Not surprisingly, the Opinion section dominated, which suggests that readers are often drawn to analysis, perspectives, and editorial pieces. This insight helps in understanding content type popularity across the site.

# Count number of articles per section
section_summary <- clean_articles %>%
  group_by(section) %>%
  summarise(count = n()) %>%
  arrange(desc(count))

# Show summary table
print(section_summary)

## # A tibble: 8 × 2
##   section     count
##   <chr>       <int>
## 1 Opinion         9
## 2 Well            3
## 3 Business        2
## 4 Travel          2
## 5 Books           1
## 6 New York        1
## 7 Real Estate     1
## 8 U.S.            1

# Visualize it
ggplot(section_summary, aes(x = reorder(section, -count), y = count)) +
  geom_bar(stat = "identity", fill = "#0072B2") +
  labs(title = "Number of Top Emailed Articles by Section",
       x = "Section",
       y = "Count of Articles") +
  theme_minimal() +
  theme(axis.text.x = element_text(angle = 45, hjust = 1))

6. Save the Results to Excel

# Save cleaned version to Excel file
write_xlsx(clean_articles, "nyt_popular_articles.xlsx")

Once the data was cleaned, I exported it to an Excel file.
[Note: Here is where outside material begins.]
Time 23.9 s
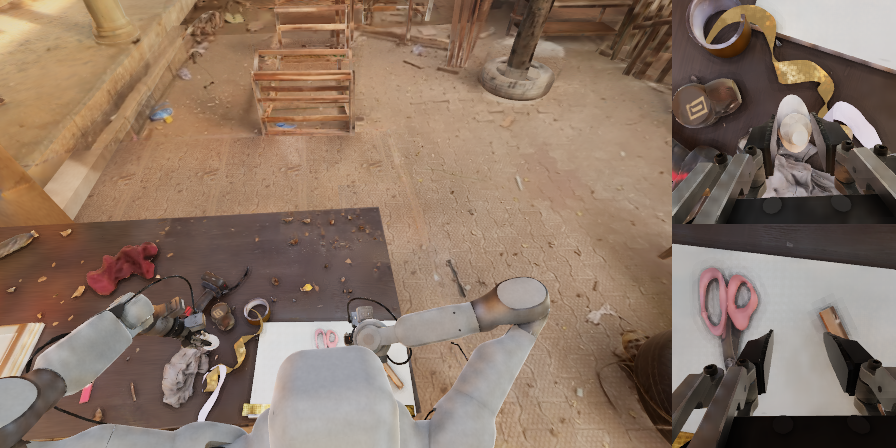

I chose .xlsx instead of .csv to avoid encoding issues with special characters (e.g., apostrophes and quotation marks) that showed up when exporting to CSV. This method ensured all article titles and abstracts remained readable and intact.

Conclusion

This assignment provided a full-cycle experience of working with a web API from authentication and data acquisition to cleaning, transformation, and exploratory analysis. Using the httr2 package, I authenticated my request with a securely stored API key, then retrieved live JSON data from the New York Times Most Popular API.
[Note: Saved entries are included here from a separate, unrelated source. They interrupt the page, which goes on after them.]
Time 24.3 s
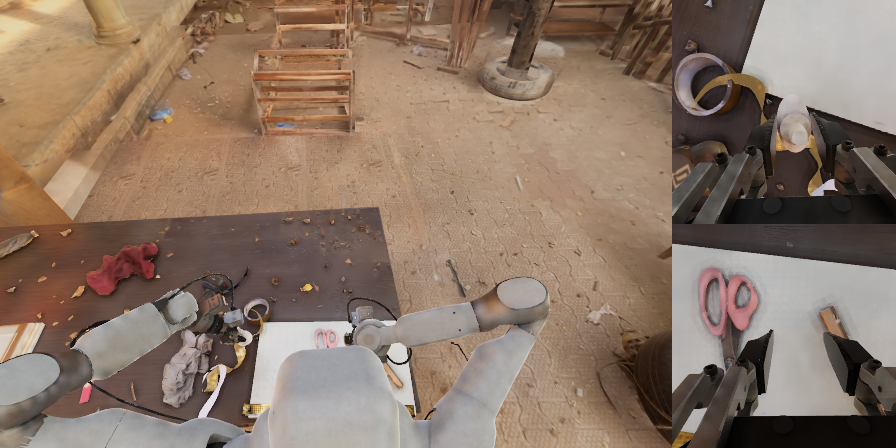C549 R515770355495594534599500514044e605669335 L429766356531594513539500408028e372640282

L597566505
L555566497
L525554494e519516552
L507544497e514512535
After parsing the JSON with jsonlite::fromJSON() and flattening the nested structure, I filtered and cleaned the dataset to keep only the most relevant information such as article title, author, section, and abstract. Missing author names were handled with fallback values to ensure readability.
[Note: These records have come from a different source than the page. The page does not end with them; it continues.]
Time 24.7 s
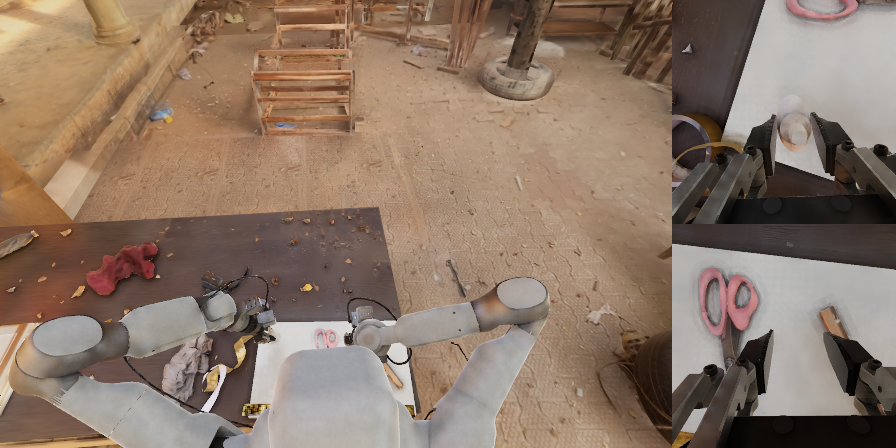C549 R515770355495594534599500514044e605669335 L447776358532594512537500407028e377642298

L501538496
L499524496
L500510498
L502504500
The analysis phase offered insight into publishing patterns and user engagement. I explored how article popularity related to publish date, most frequent authors, word choice in titles, and section categories. Notably, the Opinion section appeared most often, and terms like “Trump” frequently surfaced in popular article titles highlighting trends in what captures readers’ attention.

A small challenge arose with character encoding when exporting to CSV, which was resolved by switching to .xlsx using writexl::write_xlsx().

This project reinforced my ability to work with APIs and transform semi-structured data into actionable insights using R a critical skill for real-world data science applications.